Given your code is closed source and thus can't be fixed, the best is to
use the provided wrapper, see /usr/share/doc/libc6/NEWS.Debian.gz for
more information about how to use them.

#645592#17
Date:
2011-10-17 09:25:14 UTC
From:
To:
Interesting theory, but according the NEWS.Debian.gz of *sid* and the
BTS entries linked to, the issue you refer to seems to be new to
(e)glibc 2.13, not (e)glibc 2.11... And the problem was originally
observed in *squeeze*. And I've just checked for overlap by running
these on the latrace output:

grep ' memcpy(' | sed 's/[(,)]/ /g' | gawk '{if ( strtonum($8) <= strtonum($5) && strtonum($8) + strtonum($11) >= strtonum($5)) print "overlap: " $5 " " $8 " " $11 }'
grep ' memcpy(' | sed 's/[(,)]/ /g' | gawk '{if ( strtonum($8) >= strtonum($5) && strtonum($5) + strtonum($11) >= strtonum($8)) print "overlap: " $5 " " $8 " " $11 }'


Do you happen to have another theory, that would apply to a change
between 2.10 and 2.11?

#645592#22
Date:
2011-10-17 10:14:23 UTC
From:
To:
Hi Lionel,

Lionel Elie Mamane wrote:

Could you try the analagous checks with strcpy and stpcpy?

#645592#27
Date:
2011-10-17 13:44:25 UTC
From:
To:
Jonathan Nieder wrote:
[...]

Ah, I have another idea.  Could you try the libc6 package from wheezy
or sid?

If my hunch is right, it will work fine, and you ran into something
like PR12159 (bug#635885).

#645592#32
Date:
2011-10-17 14:44:26 UTC
From:
To:
No, the problem appears on a mix of *lenny* and sid with libc6
2.13-21.

#645592#37
Date:
2011-10-17 16:08:40 UTC
From:
To:
I found those with overlap:
 6734     wcscpy(dest = 0x7f6c5d40a570, src = (0x7f6c5d40a574, 33) "\\honey.domain.gestman.lu\[ROOT]"") [/lib/x86_64-linux-gnu/libc.so.6] {
 6734     } wcscpy = (0x7f6c5d40a570, 33) "\\honey.domain.gestman.lu\[ROOT]""

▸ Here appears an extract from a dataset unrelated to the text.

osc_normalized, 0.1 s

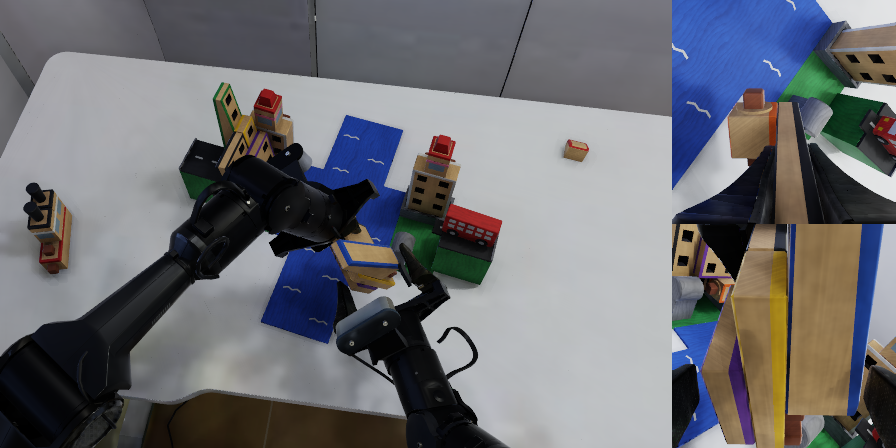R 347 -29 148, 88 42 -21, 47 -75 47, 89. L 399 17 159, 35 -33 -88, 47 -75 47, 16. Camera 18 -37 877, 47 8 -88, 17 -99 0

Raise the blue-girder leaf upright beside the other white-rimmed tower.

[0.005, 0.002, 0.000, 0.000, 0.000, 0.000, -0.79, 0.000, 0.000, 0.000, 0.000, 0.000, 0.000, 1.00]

 6734     wcscpy(dest = 0x7f6c5d42b9e0, src = (0x7f6c5d42b9e4, 33) "\\honey.domain.gestman.lu\[ROOT]"") [/lib/x86_64-linux-gnu/libc.so.6] {
 6734     } wcscpy = (0x7f6c5d42b9e0, 33) "\\honey.domain.gestman.lu\[ROOT]""

However, in both cases the result looks like it is what the programmer
(erroneously) expects?

Neither stpcpy, nor wcpcpy appears in the latrace.